While the adults work out their tangled business, the teens of 2019 are exploring the woods near Winden and in particular, one dank, dark cave. Don’t be too impressed with their moxie, though. They’re looking for a bunch of drugs a missing kid named Erik was rumored to have hidden there. To complicate things, Ulrich and Charlotte have been investigating the disappearance of Erik, which is especially eerie for Ulrich, whose own brother disappeared back in 1986 without a trace.

If my explanation is beginning to feel circular, it’s because it is. Baran bo Odar and Jantje Friese, the creators behind Dark, weave past, present, future (and at one point, even FURTHER past) into both a mind-blowing and cohesive loop where the past affects the present affects the future affects the past.

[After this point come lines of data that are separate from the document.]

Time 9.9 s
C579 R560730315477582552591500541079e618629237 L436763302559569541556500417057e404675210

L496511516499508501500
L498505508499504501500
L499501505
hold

At first blush, you’ll want to compare this series to its Netflix sibling, Stranger Things. You shouldn’t. While not fully off the mark, this doesn’t encompass what Dark is really about. There's no supernatural force affecting a small town. There are no monsters. It isn’t at all nostalgic. It's about the people themselves affecting each other throughout the most natural force of all: time.

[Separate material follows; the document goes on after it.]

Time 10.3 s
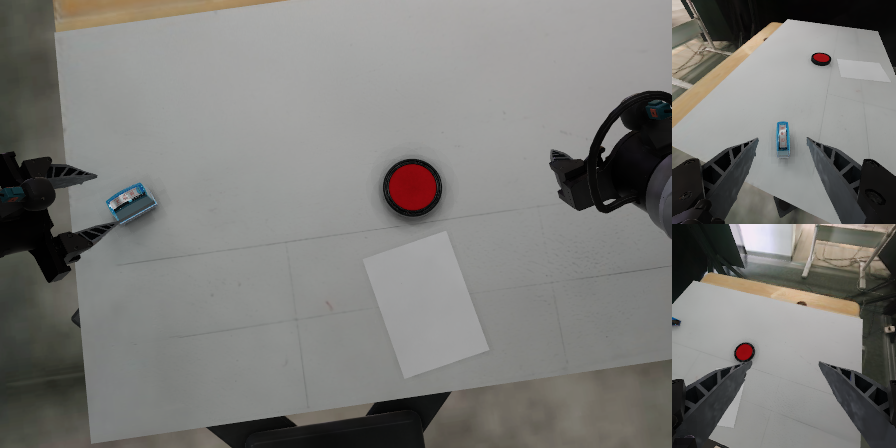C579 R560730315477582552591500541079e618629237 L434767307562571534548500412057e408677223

The most common approach to time travel seen in film and tv is the idea that, oh no! Something bad/lame has happened in the present and we need to go back in time to prevent it from happening! Look at Back to the Future for your easiest example. Marty lives in the Lame Present, and goes back to the 1950s by accident. Once there, though, he accidentally affects his parents’ meeting and has to right this wrong in order to make sure he and his siblings don’t cease to exist. Thirty years too late for spoiler alerts on this one, but in the end Marty succeeds at getting his parents together and accidentally creates an Awesome Present, where he returns and gets a rad pickup.

This is an alternate timeline approach. You have events A-Z, and if you go back to event G, you have Alternate H-Z to live in. The only flaw in Back to the Future's execution of this concept is that Marty should’ve had an Alternate Marty whose identity he had to take over. (If you’re a student of the gone-too-soon show Fringe, you’ll know all about alternate timelines and multiple versions of people in all the alternate worlds.)

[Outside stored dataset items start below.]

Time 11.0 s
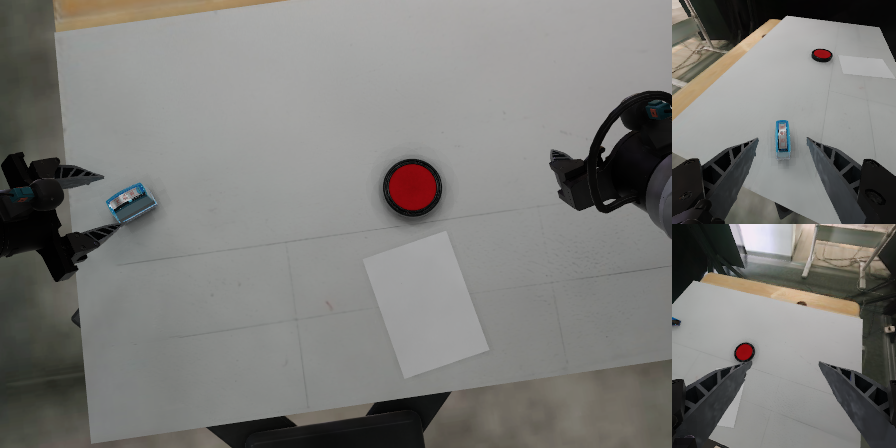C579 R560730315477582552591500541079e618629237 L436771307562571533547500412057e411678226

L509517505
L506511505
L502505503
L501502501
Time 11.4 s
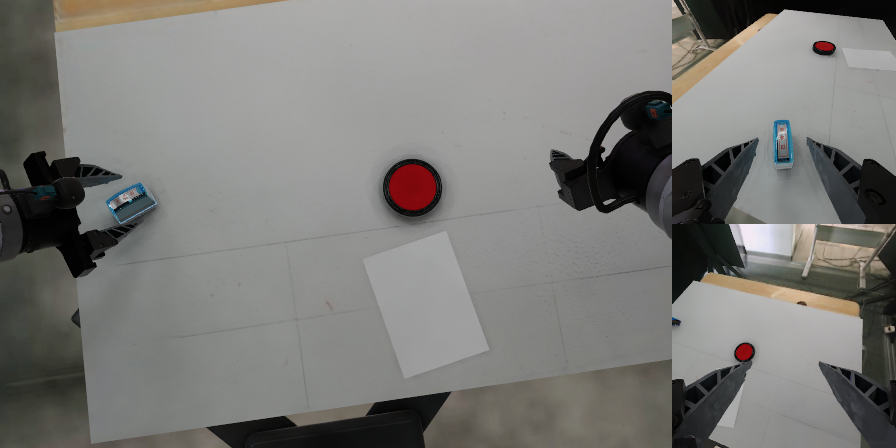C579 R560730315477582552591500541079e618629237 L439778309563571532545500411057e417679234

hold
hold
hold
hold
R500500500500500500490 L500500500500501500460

This stands in stark contrast to the “time is a circle feeding into itself” idea that Dark explores. In Dark, time can’t be changed. There’s no alternate timeline where another reality branches off of the current point in time. Everything has already happened. If Marty had already succeeded in getting his parents back together, he wouldn’t be traveling back in time to begin with. He’d be in his rad pickup truck going to the lake.

In Dark, the events of 2019 cause events in 1986 to occur, which by the time the story closes the loop, we learn that 1986 created the 2019 we were introduced to in the first place, and 1953 created 1986 before that. Nothing has been changed, no matter the actions of any of the characters because it can’t be changed. It already is what caused the present to even BE the present. It’s set and decided, and doesn’t matter how many kids Ulrich tries to kill with a big old rock. (Yup, there’s a cheating cop who tries to kill a kid with a rock and I STILL thought Hannah was the worst character.)

The only way that time can be “changed”, is annihilation of what the past WAS. The old circle would no longer exist, or to be more specific, never have existed in the first place! Basically, if there ever WAS a past different from this one, we’d never know it, because our past is now a fixed circle. Is this approach to time right? Is the alternate timelines version right? What say you? I say Dark is an amazing mind bender and deserves a watch. Or ten.

Minds blown yet? Mine is too. Not to worry, though. Dark has already been renewed for another season, and thankfully, they’re looking at a full year from now for its release. Thankfully, because we’re all going to need twelve months of rewatches and charts to wrap our minds around what we saw and where it might go from here.